Fig. 5: Comparative plasma concentration-time curve of proniosome formulation, niosome formulation and pure drug..

Parameters Pure drug DNF DPF
t1/2 (h) 1.441±0.071 2.411±0.124* 3.442±0.198**
Tmax (h) 2.034±0.359 3.401±0.535* 4.885±0.643**
Cmax (μg/ml) 0.212±0.013 0.895±0.054* 0.889±0.032**
AUC0-t ( μg.h.ml-1) 1.171±0.095 8.214±1.232* 11.302±1.693**
AUC0-∞ ( μg.h.ml-1) 1.171±0.047 8.270±0.901* 11.816±1.211**
AUMC ( μg.h2.ml-1) 4.765±0.756 56.263±2.357* 115.459±2.008**
MRT (h) 4.070±0.6656 6.803±1.081* 9.771±1.147**

Table 2: Mean Pharmacokinetic Parameters of Abacavir Sulphate.

Cmax of the abacavir sulphate was increased from 0.212 μg/ml to 0.895 μg/ml for niosome formulation and 0.889 μg/ml for proniosome formulation (p<0.05).

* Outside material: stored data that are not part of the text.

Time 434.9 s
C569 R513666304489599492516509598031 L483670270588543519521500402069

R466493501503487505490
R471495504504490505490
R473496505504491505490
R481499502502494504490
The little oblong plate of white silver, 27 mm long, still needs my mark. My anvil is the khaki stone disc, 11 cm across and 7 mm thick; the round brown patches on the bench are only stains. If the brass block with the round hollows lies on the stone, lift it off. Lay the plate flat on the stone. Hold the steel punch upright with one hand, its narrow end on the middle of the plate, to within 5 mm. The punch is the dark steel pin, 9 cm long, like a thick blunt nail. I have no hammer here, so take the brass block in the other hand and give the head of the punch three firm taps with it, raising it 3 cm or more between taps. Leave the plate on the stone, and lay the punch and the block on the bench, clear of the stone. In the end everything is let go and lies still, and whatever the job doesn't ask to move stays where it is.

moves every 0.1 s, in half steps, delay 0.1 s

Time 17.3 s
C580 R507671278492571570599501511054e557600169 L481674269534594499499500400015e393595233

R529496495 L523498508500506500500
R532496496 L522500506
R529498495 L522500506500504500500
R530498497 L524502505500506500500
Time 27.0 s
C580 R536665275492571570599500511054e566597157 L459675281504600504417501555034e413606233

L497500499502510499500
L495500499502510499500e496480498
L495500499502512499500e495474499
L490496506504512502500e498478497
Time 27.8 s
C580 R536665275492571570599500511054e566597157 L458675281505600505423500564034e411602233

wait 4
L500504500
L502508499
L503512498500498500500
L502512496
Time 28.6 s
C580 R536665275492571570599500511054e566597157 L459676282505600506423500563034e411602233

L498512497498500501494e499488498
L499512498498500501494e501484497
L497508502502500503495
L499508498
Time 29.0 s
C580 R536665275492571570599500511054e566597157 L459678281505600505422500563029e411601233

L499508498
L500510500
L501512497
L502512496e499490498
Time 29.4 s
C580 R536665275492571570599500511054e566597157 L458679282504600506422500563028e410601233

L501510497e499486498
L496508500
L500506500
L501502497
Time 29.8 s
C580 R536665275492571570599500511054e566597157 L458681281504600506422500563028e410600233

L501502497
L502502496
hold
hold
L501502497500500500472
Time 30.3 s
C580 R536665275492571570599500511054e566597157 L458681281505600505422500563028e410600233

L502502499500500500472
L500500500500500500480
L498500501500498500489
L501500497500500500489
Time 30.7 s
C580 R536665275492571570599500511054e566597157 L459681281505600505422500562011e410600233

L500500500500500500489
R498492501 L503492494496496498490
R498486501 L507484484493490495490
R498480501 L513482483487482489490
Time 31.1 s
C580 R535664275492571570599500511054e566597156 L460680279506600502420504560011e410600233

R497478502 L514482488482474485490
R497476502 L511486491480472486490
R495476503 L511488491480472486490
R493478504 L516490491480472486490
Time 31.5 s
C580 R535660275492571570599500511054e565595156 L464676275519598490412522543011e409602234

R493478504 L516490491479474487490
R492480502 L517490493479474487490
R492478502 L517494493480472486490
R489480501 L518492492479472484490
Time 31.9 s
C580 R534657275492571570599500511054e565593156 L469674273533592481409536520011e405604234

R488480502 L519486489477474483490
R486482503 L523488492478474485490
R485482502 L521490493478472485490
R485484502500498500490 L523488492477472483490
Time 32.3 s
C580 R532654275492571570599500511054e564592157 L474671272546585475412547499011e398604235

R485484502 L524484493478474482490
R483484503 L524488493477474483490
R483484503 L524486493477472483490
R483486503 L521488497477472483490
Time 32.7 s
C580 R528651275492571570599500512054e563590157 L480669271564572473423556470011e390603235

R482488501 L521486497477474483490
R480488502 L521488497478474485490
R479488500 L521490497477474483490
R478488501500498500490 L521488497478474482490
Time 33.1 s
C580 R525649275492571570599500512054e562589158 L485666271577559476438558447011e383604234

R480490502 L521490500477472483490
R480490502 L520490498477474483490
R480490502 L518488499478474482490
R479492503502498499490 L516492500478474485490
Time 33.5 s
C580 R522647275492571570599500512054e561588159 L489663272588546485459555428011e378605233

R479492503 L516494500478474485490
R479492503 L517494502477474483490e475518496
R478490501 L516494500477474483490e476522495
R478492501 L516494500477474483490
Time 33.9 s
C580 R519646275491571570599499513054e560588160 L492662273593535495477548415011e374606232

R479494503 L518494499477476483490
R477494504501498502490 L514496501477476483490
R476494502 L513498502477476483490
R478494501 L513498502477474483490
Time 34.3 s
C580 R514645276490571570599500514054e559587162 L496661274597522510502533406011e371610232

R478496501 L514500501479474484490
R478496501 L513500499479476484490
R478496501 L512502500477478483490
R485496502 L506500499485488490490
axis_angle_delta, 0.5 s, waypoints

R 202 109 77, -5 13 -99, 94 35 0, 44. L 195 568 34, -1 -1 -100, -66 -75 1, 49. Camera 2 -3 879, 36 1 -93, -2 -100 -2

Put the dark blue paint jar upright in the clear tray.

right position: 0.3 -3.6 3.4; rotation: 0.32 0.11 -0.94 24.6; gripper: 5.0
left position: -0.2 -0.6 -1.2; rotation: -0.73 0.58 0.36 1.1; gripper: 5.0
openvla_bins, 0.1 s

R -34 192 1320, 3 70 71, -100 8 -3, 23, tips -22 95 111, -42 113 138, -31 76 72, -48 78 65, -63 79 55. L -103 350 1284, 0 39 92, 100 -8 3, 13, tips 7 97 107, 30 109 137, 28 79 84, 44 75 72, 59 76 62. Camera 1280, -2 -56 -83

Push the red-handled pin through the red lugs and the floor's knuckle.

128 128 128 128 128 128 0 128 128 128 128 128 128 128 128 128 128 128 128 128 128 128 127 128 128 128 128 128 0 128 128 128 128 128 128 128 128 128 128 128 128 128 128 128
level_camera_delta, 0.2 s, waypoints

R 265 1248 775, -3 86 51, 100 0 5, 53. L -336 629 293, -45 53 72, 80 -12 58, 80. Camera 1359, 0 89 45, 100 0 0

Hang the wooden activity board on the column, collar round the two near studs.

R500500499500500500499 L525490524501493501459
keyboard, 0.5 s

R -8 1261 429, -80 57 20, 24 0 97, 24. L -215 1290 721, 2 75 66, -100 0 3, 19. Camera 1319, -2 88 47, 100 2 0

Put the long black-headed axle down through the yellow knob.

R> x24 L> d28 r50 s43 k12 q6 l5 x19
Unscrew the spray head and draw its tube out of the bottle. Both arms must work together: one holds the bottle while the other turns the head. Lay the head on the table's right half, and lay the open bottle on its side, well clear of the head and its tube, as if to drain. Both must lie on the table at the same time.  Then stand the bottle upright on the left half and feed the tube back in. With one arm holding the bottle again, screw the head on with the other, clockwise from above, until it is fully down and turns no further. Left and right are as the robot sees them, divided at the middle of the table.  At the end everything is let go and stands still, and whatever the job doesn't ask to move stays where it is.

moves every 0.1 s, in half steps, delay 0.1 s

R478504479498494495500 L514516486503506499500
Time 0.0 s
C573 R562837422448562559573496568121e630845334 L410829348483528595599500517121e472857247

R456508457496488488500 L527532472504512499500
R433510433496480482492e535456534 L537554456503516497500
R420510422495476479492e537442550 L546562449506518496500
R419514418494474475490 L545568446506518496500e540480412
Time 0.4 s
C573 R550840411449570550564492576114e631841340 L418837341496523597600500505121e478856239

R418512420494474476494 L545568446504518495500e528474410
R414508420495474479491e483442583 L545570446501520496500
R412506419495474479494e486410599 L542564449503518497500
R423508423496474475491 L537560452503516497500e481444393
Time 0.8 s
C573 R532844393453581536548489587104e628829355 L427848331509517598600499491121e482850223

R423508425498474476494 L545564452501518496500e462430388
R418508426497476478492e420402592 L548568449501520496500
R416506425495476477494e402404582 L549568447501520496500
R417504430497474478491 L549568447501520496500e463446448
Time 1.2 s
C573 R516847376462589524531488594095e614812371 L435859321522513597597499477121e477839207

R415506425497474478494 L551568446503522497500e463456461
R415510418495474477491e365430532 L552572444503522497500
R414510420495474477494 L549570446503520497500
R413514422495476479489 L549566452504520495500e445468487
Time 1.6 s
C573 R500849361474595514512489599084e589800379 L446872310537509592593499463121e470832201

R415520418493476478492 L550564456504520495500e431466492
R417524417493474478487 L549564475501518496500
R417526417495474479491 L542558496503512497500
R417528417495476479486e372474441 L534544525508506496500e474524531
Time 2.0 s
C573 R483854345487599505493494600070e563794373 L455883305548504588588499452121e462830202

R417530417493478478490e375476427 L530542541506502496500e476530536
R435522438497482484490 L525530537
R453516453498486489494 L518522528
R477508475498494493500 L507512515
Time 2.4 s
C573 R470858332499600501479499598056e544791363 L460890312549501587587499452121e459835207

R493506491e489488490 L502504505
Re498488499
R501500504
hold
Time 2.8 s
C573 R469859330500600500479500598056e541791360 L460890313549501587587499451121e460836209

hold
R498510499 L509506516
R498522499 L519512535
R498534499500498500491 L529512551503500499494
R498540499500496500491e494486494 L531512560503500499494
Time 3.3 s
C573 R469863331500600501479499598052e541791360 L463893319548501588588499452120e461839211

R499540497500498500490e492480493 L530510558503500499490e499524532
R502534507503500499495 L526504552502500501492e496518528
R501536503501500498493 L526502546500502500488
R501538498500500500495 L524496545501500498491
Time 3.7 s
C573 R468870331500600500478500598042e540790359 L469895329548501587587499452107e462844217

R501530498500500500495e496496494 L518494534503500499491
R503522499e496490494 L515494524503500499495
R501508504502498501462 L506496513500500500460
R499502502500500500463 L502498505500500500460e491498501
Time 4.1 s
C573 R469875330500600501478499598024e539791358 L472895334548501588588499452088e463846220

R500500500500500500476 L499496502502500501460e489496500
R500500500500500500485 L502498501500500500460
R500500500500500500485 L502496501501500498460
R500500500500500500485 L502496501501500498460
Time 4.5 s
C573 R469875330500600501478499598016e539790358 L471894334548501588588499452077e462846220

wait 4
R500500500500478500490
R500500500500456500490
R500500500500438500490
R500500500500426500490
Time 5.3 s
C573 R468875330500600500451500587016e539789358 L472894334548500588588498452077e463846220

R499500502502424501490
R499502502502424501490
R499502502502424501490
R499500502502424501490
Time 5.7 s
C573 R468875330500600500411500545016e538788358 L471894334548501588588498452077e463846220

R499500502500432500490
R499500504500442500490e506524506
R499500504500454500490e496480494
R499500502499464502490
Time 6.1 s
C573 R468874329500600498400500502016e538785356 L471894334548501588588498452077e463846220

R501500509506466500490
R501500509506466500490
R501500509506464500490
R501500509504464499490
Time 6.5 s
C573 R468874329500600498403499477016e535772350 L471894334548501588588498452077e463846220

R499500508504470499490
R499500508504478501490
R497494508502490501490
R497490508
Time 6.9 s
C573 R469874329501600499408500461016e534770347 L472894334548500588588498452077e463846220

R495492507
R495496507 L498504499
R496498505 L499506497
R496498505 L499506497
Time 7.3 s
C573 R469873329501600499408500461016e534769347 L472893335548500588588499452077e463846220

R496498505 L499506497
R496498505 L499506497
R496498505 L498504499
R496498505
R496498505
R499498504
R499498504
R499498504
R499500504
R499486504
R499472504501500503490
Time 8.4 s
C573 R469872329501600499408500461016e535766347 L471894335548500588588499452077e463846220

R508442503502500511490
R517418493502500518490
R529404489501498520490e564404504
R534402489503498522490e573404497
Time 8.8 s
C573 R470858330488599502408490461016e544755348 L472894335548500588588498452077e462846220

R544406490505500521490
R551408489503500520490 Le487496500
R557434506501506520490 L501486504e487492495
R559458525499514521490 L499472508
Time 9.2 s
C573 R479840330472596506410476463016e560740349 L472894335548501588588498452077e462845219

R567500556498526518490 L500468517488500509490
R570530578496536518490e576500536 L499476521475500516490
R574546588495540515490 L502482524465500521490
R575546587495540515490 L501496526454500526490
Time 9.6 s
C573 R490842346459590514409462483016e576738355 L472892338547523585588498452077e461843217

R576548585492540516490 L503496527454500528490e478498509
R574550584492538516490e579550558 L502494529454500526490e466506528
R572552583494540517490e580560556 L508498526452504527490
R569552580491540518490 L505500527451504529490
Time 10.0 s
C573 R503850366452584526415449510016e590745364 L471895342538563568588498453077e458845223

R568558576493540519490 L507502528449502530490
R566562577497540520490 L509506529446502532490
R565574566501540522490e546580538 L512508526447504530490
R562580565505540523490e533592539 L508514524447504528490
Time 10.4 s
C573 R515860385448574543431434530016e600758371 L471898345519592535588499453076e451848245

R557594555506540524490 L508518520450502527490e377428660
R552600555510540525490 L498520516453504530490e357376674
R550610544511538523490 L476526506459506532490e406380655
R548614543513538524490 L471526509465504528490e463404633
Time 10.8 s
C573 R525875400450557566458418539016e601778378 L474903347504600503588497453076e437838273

The results demonstrate a significant increase in oral bioavailability of abacavir sulphate. The present study clearly showed that niosomes and proniosome derived niosomes are capable of encapsulating abacavir sulphate and the formulations are suitable for oral administration. The pharmacokinetic data obtained from in vivo study in rats shows better bioavailability of proniosome formulation when compared with pure abacavir sulphate and niosome formulation. It may be due to niosome and proniosome derived niosome vesicles of abacavir sulphate may efficiently take up by macrophages of the Reticulo Endothelial System (RES) in liver and spleen due to their suitable nanoscale sizes. The results reported here indicate that proniosomal carrier system can be successfully used to enhance the bioavailability of abacavir sulphate.


We are grateful to Chairperson, Director, J.K.K. Nattraja College of Pharmacy and Dean, Department of Pharmaceutical Technology, Anna University for facilitating required research sources. Also, we want to express the gratitude to Cipla Ltd. for the gift sample of Abacavir sulphate.

Conflict of Interests:

The authors declared no conflict of interest.